More and more that I think about this, it really seems like 'expected signal levels' per a database somewhere and it clashes with the normalization that I do.  Not only that, decoded material can have a very different signal level than undecoded.   Also, I believe that @PeterSt did mention different file formats.  If that truly ends up being the problem, I'll have to be more careful to use consistent file formats.   I never thought that it made a difference, but I guess it just might...

 

Here are my standards (sometimes not fully acheiving  them):

1)  Both versions of snippets are normalized to the same level.   The snippets are normally normalized on the snippet basis and not the entire recording.   The reason for normalizing on the snippet basis is that sometimes a recording has stronger dynamics after being decoded, and the decoded snippet will be pushed down in level.  The method used is an attempt at fairness when doing comparisons.

2) When doing album decodes, they are done in-place, and whatever level that each song comes out with is left as is.   Then, after the entire album is decoded, then the maximum level of all songs are determined, and everything is normalized based on that.   Since this normalization is done manually, after manually measuring the levels,  the target maximum peak for the entire album is approximate, and usually between -0.10dB and as low as -1.0, but seldom ends up being as low as -1dB  maximumt.   My target is  -0.80dB, usually ends up being a little higher like -0.50dB.

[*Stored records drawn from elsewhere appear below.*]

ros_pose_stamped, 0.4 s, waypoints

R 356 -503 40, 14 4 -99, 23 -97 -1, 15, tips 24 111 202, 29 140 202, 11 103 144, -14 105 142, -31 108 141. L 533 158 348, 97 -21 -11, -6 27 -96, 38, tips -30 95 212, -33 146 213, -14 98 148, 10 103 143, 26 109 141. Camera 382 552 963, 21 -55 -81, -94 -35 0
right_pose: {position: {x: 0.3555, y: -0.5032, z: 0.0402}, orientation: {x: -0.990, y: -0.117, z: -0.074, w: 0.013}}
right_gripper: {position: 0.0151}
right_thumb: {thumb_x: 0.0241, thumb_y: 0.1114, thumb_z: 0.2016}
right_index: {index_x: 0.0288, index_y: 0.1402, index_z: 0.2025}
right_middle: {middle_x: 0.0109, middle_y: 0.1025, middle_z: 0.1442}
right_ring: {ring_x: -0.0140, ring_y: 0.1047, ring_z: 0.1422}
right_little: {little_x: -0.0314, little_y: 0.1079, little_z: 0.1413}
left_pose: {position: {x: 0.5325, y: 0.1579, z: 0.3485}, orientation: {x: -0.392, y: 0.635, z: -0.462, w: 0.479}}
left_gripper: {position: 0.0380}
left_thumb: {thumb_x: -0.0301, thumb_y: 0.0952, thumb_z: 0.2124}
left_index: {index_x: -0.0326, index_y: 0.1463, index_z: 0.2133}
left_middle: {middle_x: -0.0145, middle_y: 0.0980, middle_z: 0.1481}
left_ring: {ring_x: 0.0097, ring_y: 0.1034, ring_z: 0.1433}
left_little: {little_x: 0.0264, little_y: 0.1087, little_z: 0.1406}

3) When a single song is decoded, most often I'll automatically normalize it to -0.80dB.   On request, I'll certainly leave it alone, but when decoding without modifying levels, FA materials usually end up being between -6/-7dB to -2/-3dB.    Very seldom they approach 0dB and very very seldom below -7dB after decoding.

 

As an experiment, I believe that we should obscure the metadata on some test recordings, but that just might not work because tere are methods for getting a signature of a recording by processing the beginning, then can be found on a database.

 

If my guess about the problem is getting close to theproblem, we might have to look into explicitly disabling the recogntion of recordings?   This might not be the problem -- but obviously something odd is going on.

 

I promise you -- I almost never create something at -20dB or worse (unless test material), and certainly cannot do above 0dB unless handing off FP files.

Maybe, I'll check into the user manuals on the tool that seems incompatible with files.

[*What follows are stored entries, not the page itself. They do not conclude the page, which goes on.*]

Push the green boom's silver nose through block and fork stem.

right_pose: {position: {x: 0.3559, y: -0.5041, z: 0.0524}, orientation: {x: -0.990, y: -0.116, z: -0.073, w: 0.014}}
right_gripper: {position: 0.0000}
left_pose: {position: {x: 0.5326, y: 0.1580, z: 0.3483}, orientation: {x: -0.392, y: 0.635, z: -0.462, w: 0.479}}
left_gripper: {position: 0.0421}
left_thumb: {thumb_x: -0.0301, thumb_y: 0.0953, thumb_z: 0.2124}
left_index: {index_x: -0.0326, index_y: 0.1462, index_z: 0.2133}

This is a very interesting problem, because I am so very careful to produce REASONABLE (however imperfect) levels.

I am actually hoping that there might be a metadata flag somewhere that suggests disabling any magic processing.

 

BOTTOM LINE -- I truly don't know yet.

 

 

Link to comment

You know how difficult this project has been, however probably more difficult than it should have been.   This note talks about resolving one of the persistent problems, and how much easier the testing and less variability there will be in the near future.

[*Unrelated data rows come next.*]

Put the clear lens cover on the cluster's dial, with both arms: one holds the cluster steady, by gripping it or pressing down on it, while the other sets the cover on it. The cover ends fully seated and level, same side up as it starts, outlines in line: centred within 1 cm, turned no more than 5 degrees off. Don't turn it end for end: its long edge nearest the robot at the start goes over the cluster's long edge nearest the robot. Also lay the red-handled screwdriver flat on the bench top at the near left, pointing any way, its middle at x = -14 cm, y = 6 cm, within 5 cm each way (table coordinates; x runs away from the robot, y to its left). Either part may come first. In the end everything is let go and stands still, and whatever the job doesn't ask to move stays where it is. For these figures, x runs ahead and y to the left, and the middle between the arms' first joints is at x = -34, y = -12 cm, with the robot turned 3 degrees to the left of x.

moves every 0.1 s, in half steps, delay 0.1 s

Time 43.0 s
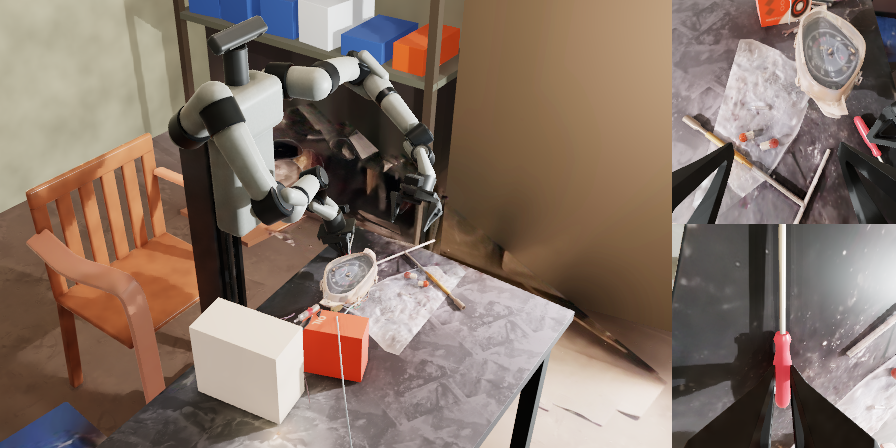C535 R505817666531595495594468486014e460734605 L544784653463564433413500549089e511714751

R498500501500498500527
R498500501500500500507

GOOD GOOD THINGS ARE HAPPENING (shouting with glee.)

 

--------------------------------------

Of course you know about the hearing problems, etc.   But there is another technical matter that I am resolving (with the help of reviewers):

the software architecture has been workable, but hasn't been perfect, therefore the program previously needed too many adjustments (steps/EQ) to make the sound correct.

 

One historical example change -- done a few weeks ago...   Remember that long LF EQ problem that I never did make correct?   There was a sequence of about 10-15 LF Shelving filters

to bring about 30dB of excess LF gain back to normal.   The result could become plausilble, but was very sensitive to changes.

 

Instead of they  10-15 shelving filters at the end, I found that the mass of Eq filters can be replaced by two, very simple EQ between each layer.   The EQ is 250Hz, -3dB and 75Hz, -3dB.   THATS IT!!!   All of that adjustment, trying to find the right answer, listening judgement, etc -- NOW GONE!!!.   For ever and ever, the LF EQ is now close to correct no matter what changes are made.  As a result of the work a few weeks ago for the LF, now there are 2 simple EQ per layer, instead of a complex morass at the end -- the simple EQ is also more correct.

 

There was another similar problem like that with HF.   Previously there was 3 HF rolloffs starting at 9kHz and stopping at 21kHz.  The rolloffs did result in pretty good sound, but wow -- previously, there needed to be a lot of HF rolloff (a total of -21dB when you count all three EQ.) As of right now, the correct HF rolloff appears to be 3 each of 18kHz at -3dB between each layer.  Thats-IT!!!  Simple as can be.   Things seem suspcious when messing with 15-30dB of signal, I do feel that 1.5,3,6dB, etc -- those are NICE numbers.  30dB is NOT a nice number :-).

 

The actual primary benefit to these EQs being more correct, it also makes the signal dynamics more correct.   This is because each layer now has the correct signal sent to it, and the dynamics will be more precisely correct.

 

=======================================

In the last few days, I have done some aborted test runs, this is because of the rather large changes and my recently being very mistake prone.

 

The eventual goal -- remove almost all adjustments, and if things keep going the way that they are, the only real adjustment will be a slight difference in HF and LF.   When we make the code adjustments so minimal, then all of these subjective issues diminish in difficulty.

 

The investment over the last several days/weeks is towards a more robust program, simpler code and less likely that opinion about sound characteristics will have less negative impact.  We still need to listen and check out the results, but there will be less adjustment based on sound characteristcs.

 

=======================================

The delay in correcting the code isn't about being stupid or lazy it is just I didn't fully understand what the original designer was thinking & doing until the last few days.  NOW I truly understand!!!   It has taken a long time, and I guess that delay might show stupidity, but there are a lot of things going on!!!

 

Nice thing:  the EQ lists are now much shorter!!!

 

John

 

Link to comment
9 hours ago, John Dyson said:

when decoding without modifying levels, FA materials usually end up being between -6/-7dB to -2/-3dB.

 

I am not sure whether I already said similar, but we realize that 6dB is half of the total headroom, do we ? It would mean a max (digital) plus value of 8191 (minus the same). This can-not-work ...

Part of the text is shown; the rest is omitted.